The Juncker threat contrasted sharply with milder responses to the steel problem that China has endorsed.

At a G20 meeting in Shanghai on July 10, trade ministers of the major economies approved a carefully orchestrated statement that avoided blaming the host country for the world steel glut.

"We recognize that excess capacity in steel and other industries is a global issue which requires collective responses," the statement said.

The culprits

In April, a Ministry of Commerce spokesperson took a similar line, arguing that "weak global demand and the economic slowdown were the culprits" responsible for the surplus, rather than China's excess capacity, the official Xinhua news agency reported.

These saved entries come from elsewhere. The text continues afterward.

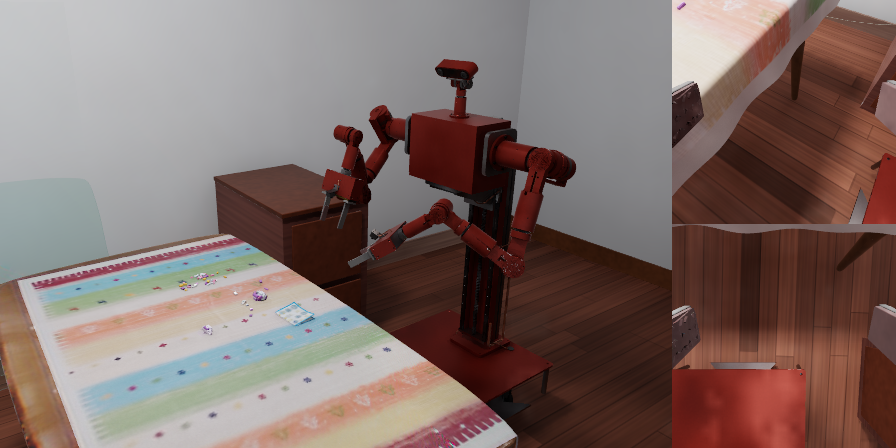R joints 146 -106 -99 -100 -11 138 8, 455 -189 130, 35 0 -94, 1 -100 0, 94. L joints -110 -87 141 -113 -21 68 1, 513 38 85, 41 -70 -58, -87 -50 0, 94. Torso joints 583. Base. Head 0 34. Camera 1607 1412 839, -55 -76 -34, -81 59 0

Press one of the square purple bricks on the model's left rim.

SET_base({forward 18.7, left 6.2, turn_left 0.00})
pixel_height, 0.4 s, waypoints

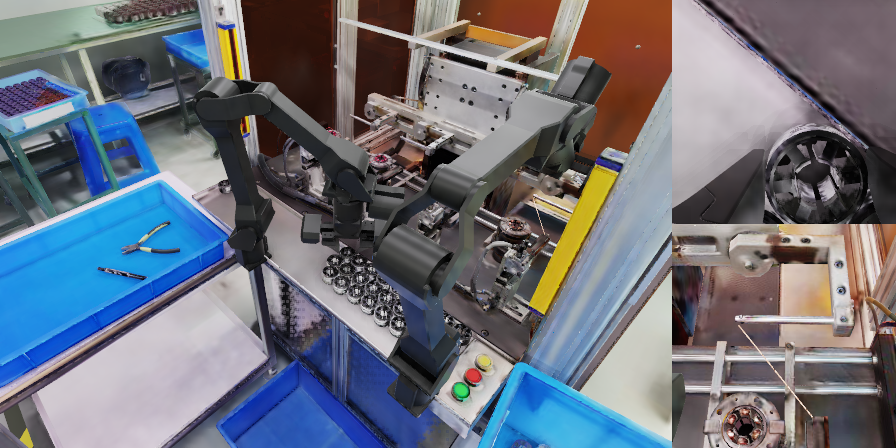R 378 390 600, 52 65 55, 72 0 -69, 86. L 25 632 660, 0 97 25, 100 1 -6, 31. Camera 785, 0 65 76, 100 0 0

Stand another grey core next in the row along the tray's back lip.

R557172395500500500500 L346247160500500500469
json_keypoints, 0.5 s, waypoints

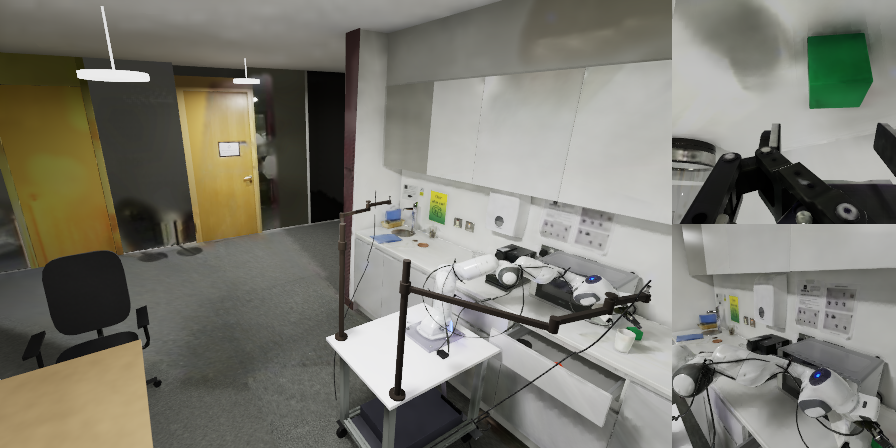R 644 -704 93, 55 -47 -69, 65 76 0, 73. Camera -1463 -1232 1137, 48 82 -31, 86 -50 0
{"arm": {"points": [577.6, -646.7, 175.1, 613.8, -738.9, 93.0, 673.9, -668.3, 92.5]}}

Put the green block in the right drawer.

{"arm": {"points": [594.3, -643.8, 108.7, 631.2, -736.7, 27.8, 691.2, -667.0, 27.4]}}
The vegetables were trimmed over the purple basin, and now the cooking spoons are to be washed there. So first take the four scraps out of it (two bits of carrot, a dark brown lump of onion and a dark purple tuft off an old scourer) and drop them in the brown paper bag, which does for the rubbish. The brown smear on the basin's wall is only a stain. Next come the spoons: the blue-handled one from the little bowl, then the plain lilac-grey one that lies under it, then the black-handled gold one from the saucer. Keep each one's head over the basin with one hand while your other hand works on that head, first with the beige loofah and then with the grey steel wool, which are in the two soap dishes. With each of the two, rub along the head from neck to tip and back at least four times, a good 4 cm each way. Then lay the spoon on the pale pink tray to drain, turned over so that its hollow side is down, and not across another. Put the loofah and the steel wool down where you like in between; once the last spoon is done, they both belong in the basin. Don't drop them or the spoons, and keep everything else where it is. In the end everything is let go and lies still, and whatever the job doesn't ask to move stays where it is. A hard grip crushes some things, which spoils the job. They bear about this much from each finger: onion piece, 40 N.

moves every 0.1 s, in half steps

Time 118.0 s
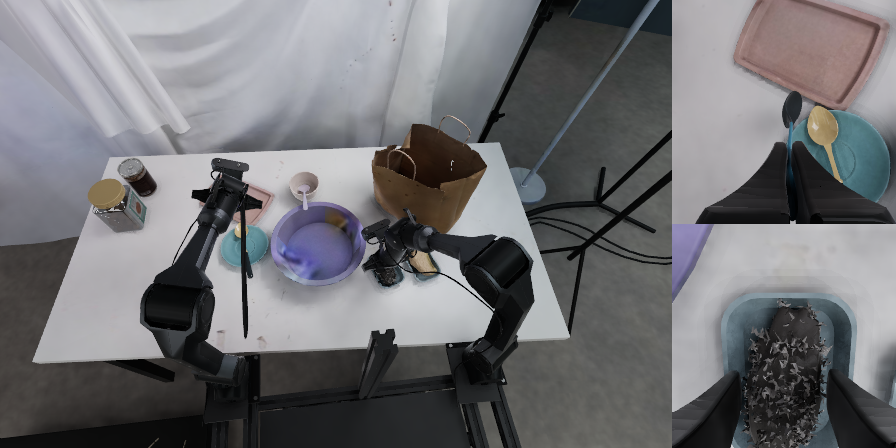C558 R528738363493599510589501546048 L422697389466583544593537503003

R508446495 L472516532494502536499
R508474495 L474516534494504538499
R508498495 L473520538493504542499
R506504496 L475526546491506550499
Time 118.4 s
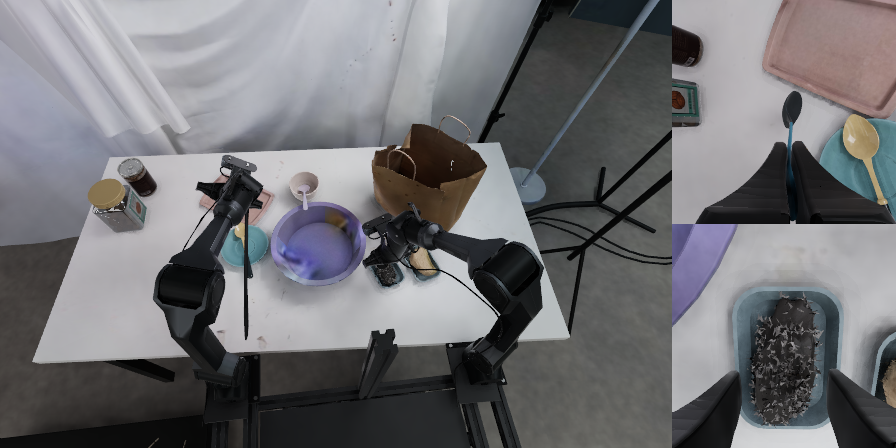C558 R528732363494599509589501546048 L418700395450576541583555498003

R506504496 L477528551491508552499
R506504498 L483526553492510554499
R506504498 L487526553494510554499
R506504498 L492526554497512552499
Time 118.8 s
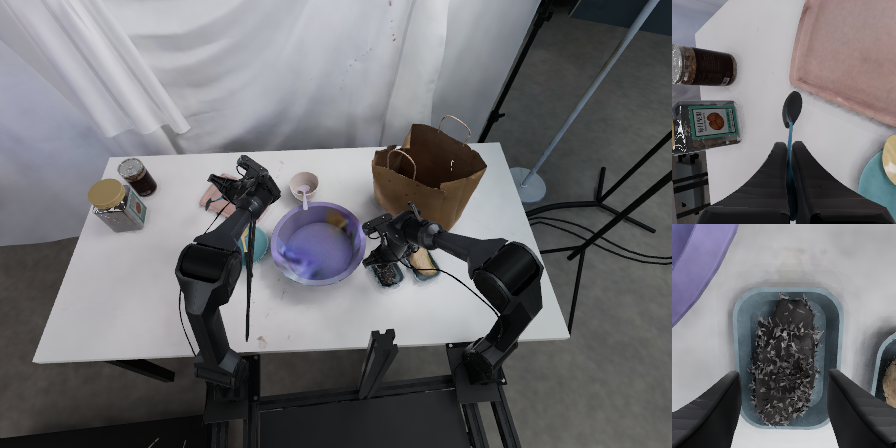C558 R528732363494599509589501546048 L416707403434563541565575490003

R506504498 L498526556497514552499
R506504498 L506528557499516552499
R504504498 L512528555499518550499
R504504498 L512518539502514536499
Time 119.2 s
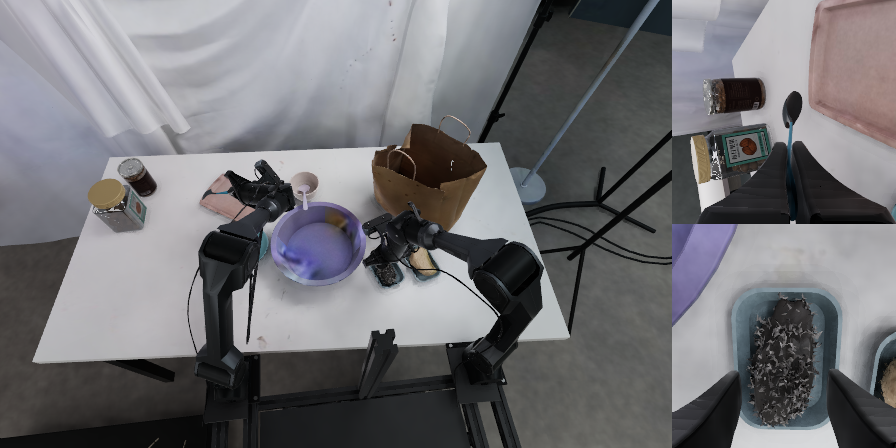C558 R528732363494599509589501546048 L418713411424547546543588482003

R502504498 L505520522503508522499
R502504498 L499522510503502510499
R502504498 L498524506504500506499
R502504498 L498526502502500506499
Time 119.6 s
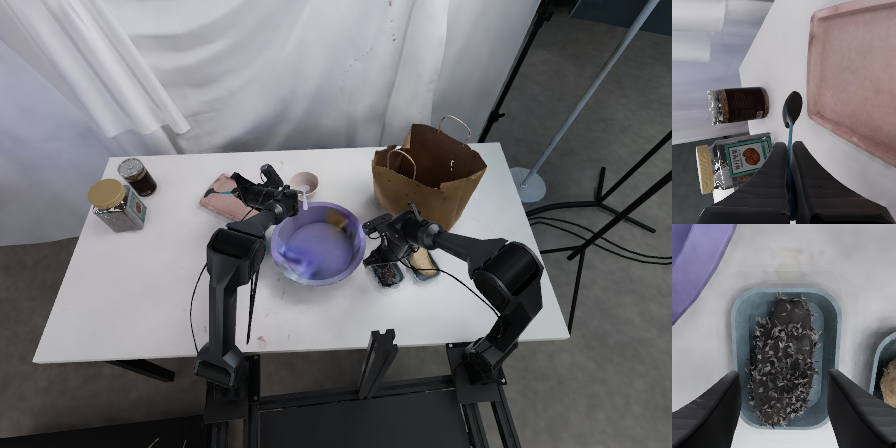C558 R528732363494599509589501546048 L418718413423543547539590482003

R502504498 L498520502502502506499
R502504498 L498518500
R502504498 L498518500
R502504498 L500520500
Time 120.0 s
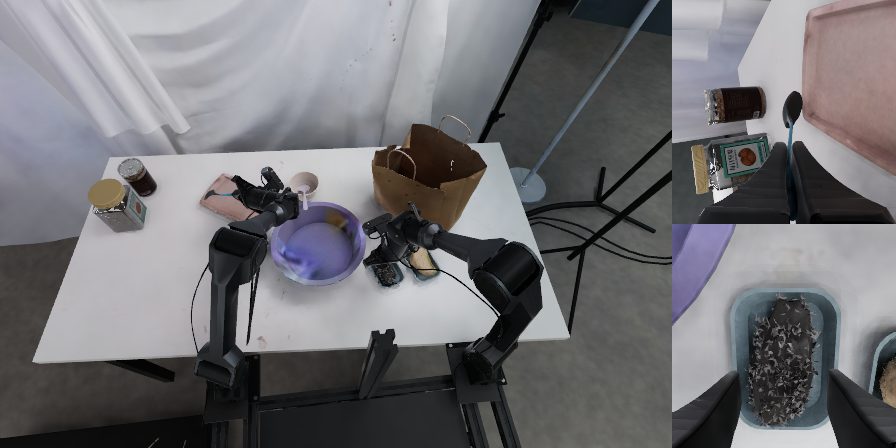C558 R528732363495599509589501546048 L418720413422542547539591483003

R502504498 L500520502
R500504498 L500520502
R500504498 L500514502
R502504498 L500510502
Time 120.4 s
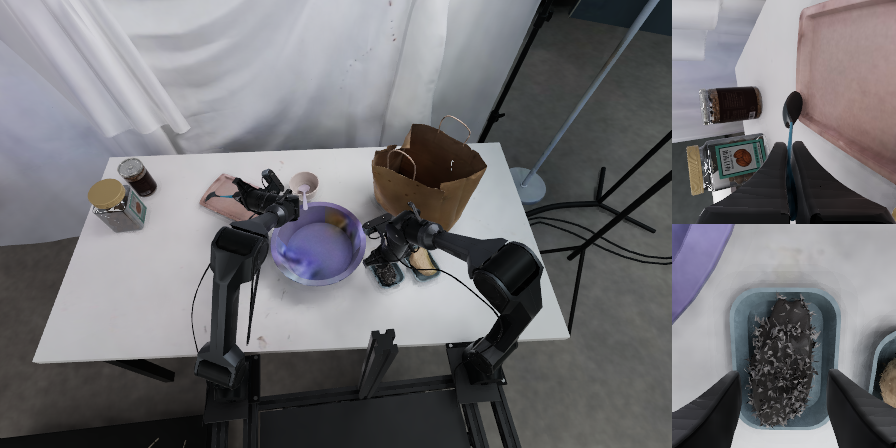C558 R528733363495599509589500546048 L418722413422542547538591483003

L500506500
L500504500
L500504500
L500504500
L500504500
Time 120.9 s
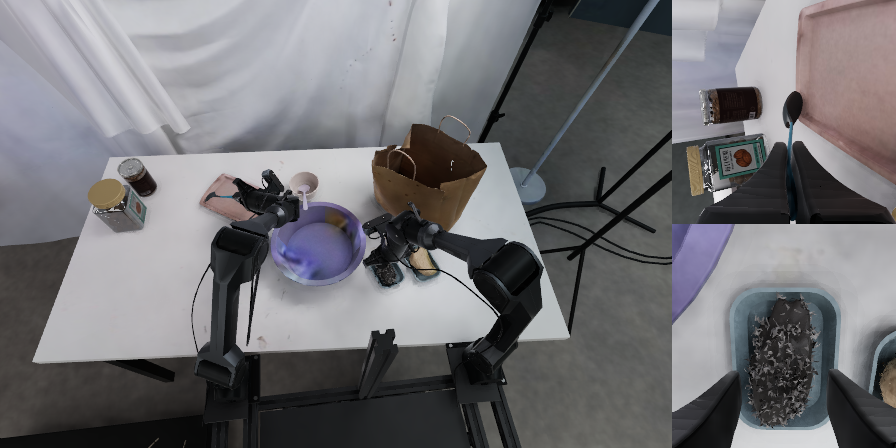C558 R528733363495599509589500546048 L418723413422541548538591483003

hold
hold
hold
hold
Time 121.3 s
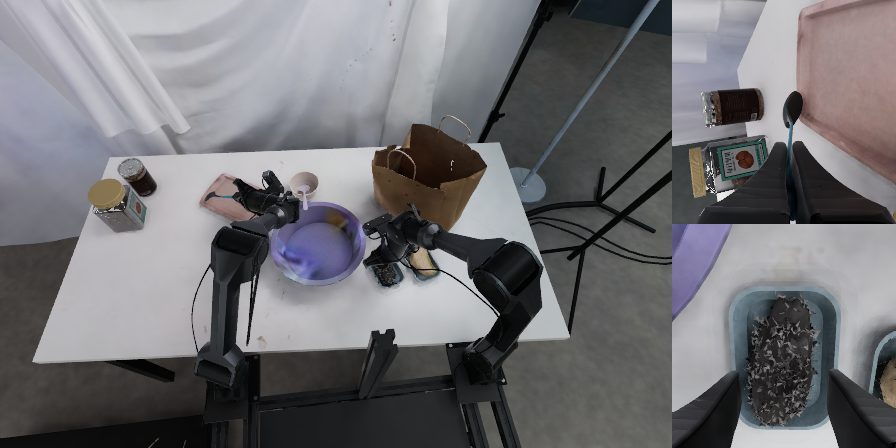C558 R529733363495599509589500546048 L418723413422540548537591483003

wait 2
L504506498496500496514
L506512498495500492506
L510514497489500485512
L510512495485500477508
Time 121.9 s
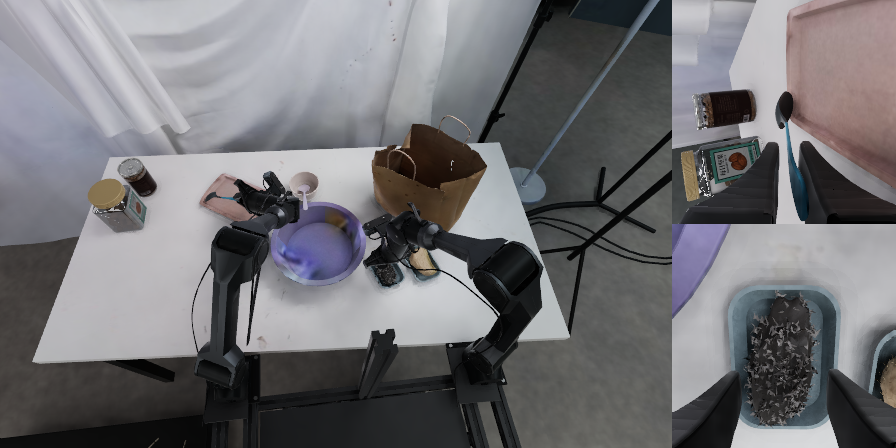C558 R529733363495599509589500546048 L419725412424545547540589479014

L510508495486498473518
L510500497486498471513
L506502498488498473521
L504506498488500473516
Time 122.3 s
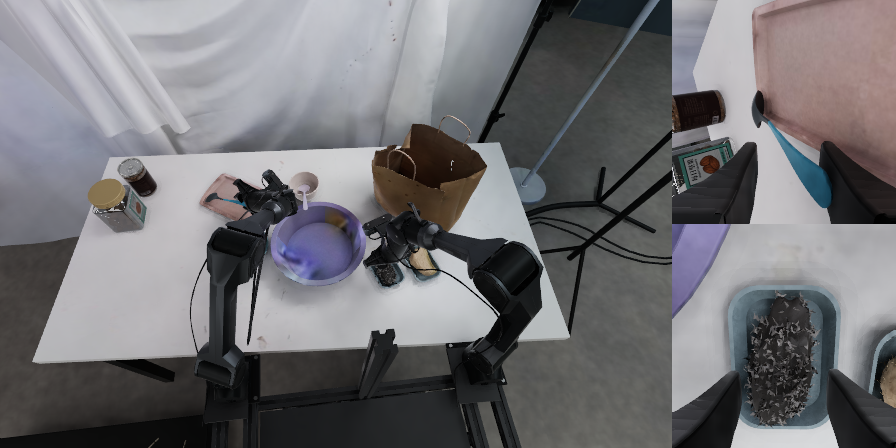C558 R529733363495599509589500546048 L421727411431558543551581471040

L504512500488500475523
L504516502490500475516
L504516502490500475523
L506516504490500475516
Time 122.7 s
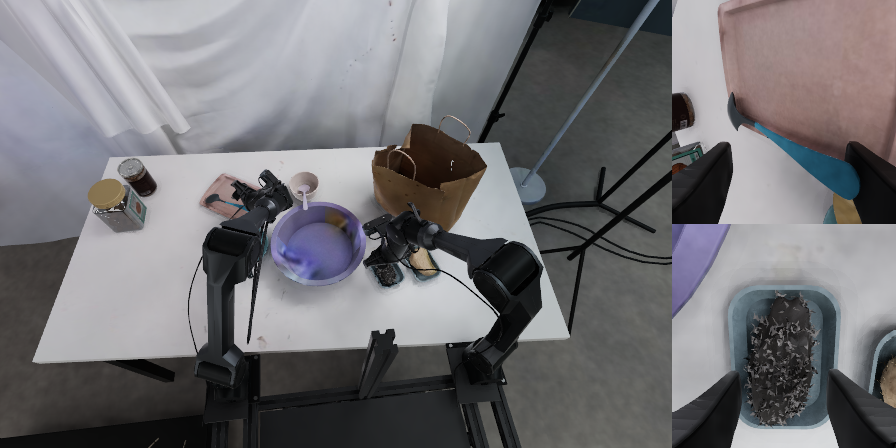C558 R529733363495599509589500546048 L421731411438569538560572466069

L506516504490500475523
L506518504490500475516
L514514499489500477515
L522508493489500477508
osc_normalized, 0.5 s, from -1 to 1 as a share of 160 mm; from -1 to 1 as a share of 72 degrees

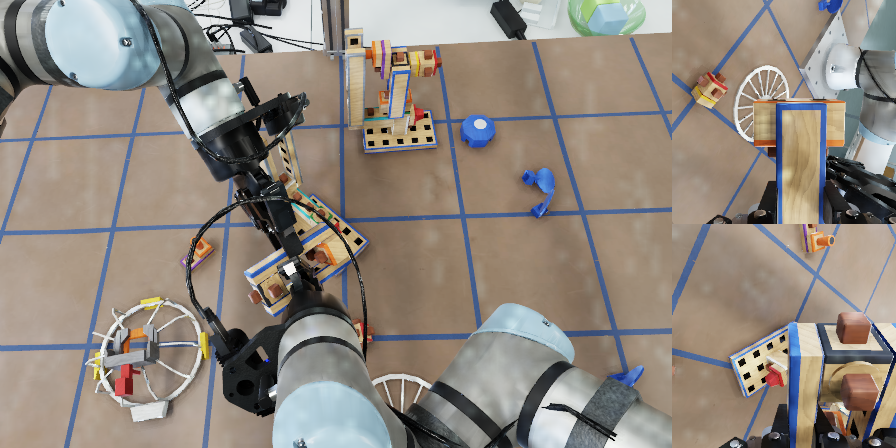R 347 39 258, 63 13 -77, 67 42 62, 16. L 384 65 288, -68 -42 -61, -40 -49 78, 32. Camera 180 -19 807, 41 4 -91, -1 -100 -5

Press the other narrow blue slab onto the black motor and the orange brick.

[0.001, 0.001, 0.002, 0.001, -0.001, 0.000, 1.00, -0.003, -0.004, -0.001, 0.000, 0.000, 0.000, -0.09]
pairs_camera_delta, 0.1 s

"China doesn't have a problem saying there's an overcapacity problem. They just don't want China to be singled out for the overcapacity problem," said Derek Scissors, an Asia economist and resident scholar at the American Enterprise Institute in Washington.

Scissors said China has called for steel capacity cuts since 2004, but it has also been manipulating its capacity figures for years.

While China claims to have cut 90 million tons of capacity under its 12th Five-Year Plan through 2015, its capacity actually rose because steelmakers opened new plants and production lines faster than they closed old ones.

In January, the cabinet-level State Council first said it would reduce capacity by 100 million to 150 million tons without setting a deadline, Xinhua reported at the time.

In February, the council issued a second statement, promising that the cuts would take place "over the next five years."

Subsequent official reports have referred to a 10-percent capacity cut by 2020. But some officials have also suggested that the targets for downsizing should be raised.

"If production stays at 800 million tons, then we need to cut 200 million tons for the situation to become acceptable," said Luo Tiejun, identified by Reuters as vice head of MIIT's raw materials department.

Call for deeper cuts

On July 8, a statement by the State Council's State-owned Assets Supervision and Administration Commission (SASAC) called for faster and deeper cuts by state-owned enterprises (SOEs) in the steel and coal sectors, suggesting that the industry-wide targets were not high enough.

Steel and coal SOEs should eliminate 15 percent of their capacity in the next five years, Xinhua quoted SASAC as saying.

Twenty-five SOEs were asked to reduce capacity by 10 percent within two years "to set examples for private enterprises in dealing with overcapacity," the agency said.

But the progression of targets will be hard to evaluate as long as plants reported as shut can be restarted at will.

"The Chinese have been promising steel cuts for more than a decade. Tinkering with the cuts you've promised but never implemented should not impress anyone," said Scissors.

"Overcapacity has expanded since this government started addressing the problem of overcapacity," he said.

Even the accelerated targets for capacity cuts among SOEs may do little to affect the world steel market, given the size of the surplus, which is now about twice as large as the planned reductions by 2020.

Worries at the local level

Worries about unemployment and social stability in China lie at the heart of the capacity problem, particularly at the local level.

The government has estimated that 500,000 workers will lose their jobs in the iron and steel industry, which employs 4.2 million, under the schedule of capacity cuts outlined in January.

Officials have given no new estimate of job losses under the accelerated cuts for SOEs urged by SASAC this month.

While the losses are considered manageable for overall employment at the national level, they are a major concern for the industrialized provinces where steel mills are concentrated.

"It's not an aggregate labor market problem. It's a subnational labor market problem," said Scissors.

"No provincial governor wants to be saddled with hundreds of thousands of people that he can't re-employ coming out of his steel sector," he said.

In February, the central government announced a fund of 100 billion yuan (U.S. $15.3 billion) to support resettlement costs over two years for the 1.8 million workers expected to be laid off in the steel and coal industries, but it has yet to estimate the total of job losses from other overcapacity industries and planned SOE reforms.